Londra ritira il personale diplomatico dall’ambasciata di Teheran dopo l’assalto di ieri contro la sede diplomatica. A riferirlo fonti diplomatiche.
La polizia iraniana nel frattempo ha arrestato i giovani manifestanti che hanno fatto irruzione all’interno della sede diplomatica. Lo ha annunciato il capo delle forze di sicurezza iraniane, Ahmad-Reza Radan, senza precisare il numero delle persone finite in manette.
Radan, citato dall’agenzia d’informazione ‘Irna’, ha dichiarato che le indagini sull’accaduto “sono ancora in corso” e ha fornito alcuni particolari sull’assalto. “Alcune persone si sono riunite di fronte all’ambasciata britannica e hanno iniziato a lanciare slogan – ha affermato – un altro gruppo invece è entrato nell’ambasciata superando il cordone di sicurezza della polizia”. Radan ha precisato che coloro che sono entrati nel compound britannico nei giardini Qolhak sono gia’ stati arrestati e che sono state disposte misure per catturare quanti sono scampati l’arresto.
Ieri il ministero degli Esteri iraniano ha espresso “rammarico” per l’attacco contro l’ambasciata britannica. In una nota, il ministero si è detto dispiaciuto per “i comportamenti inaccettabili di un piccolo gruppo di manifestanti, nonostante gli sforzi della polizia”. Dura la replica del ‘Foreign Office’ che ha definito “assolutamente inaccettabile” l’attacco.
Il segretario di Stato americano Hillary Clinton ha condannato in modo molto duro l’attacco di ieri definendolo “un affronto non solo al popolo britannico ma anche alla comunità internazionale”. La Clinton, in Corea del sud, ha detto di attendersi dall’Iran che protegga la vita e le proprietà dei diplomatici in linea con le convenzioni internazionali.

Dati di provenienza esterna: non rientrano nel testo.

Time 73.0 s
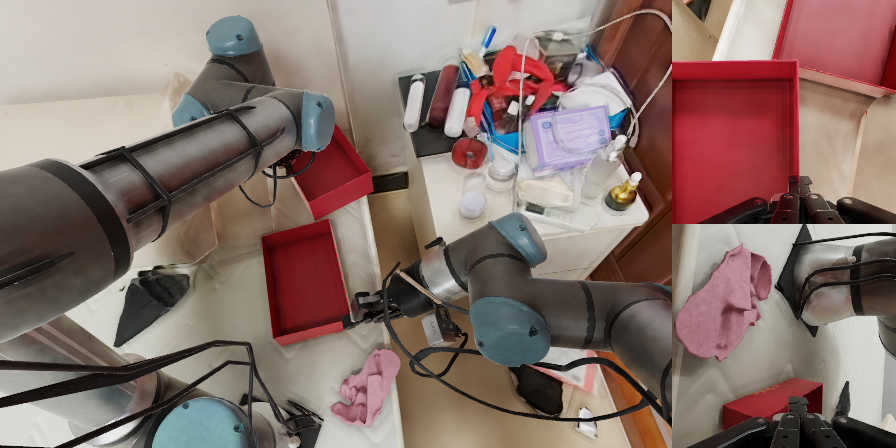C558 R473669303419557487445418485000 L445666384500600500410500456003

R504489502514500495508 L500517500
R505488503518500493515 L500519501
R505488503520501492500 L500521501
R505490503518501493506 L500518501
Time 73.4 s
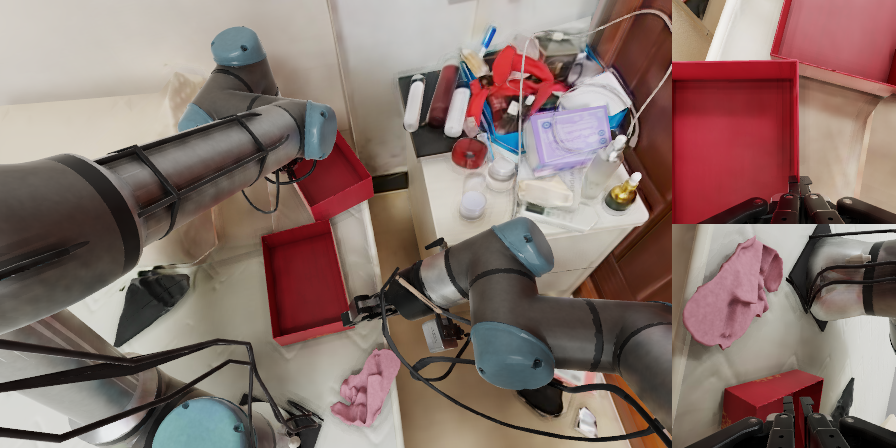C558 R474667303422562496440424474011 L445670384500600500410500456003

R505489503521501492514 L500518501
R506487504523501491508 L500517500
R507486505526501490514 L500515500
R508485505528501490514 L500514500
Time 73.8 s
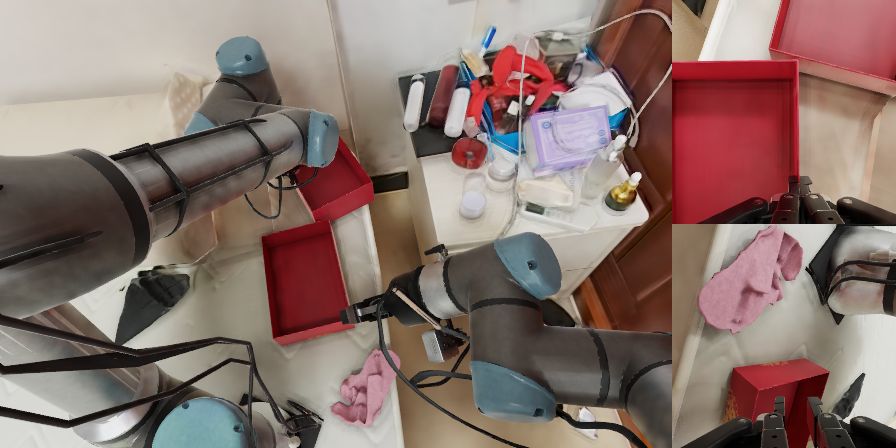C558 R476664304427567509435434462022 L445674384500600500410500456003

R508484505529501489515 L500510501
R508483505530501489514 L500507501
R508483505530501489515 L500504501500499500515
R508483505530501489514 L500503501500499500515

Sul fronte opposto il presidente del parlamento iraniano, Ali Larijani, che ha puntato il dito contro il Consiglio di Sicurezza delle Nazioni Unite per aver condannato l’attacco all’ambasciata britannica a Teheran, affermando che la risoluzione adottata in tutta fretta nelle scorse ore mette a rischio la sicurezza globale. “L’intervento frettoloso del Consiglio di Sicurezza nel condannare l’azione degli studenti è stato deciso per coprire precedenti crimini dell’America e della Gran Bretagna, mentre la polizia iraniana ha fatto tutto il possibile per riportare la pace – ha detto Larijani in un intervento in parlamento trasmesso dalla tv di stato – Questa azione subdola porterà instabilità nella sicurezza globale”.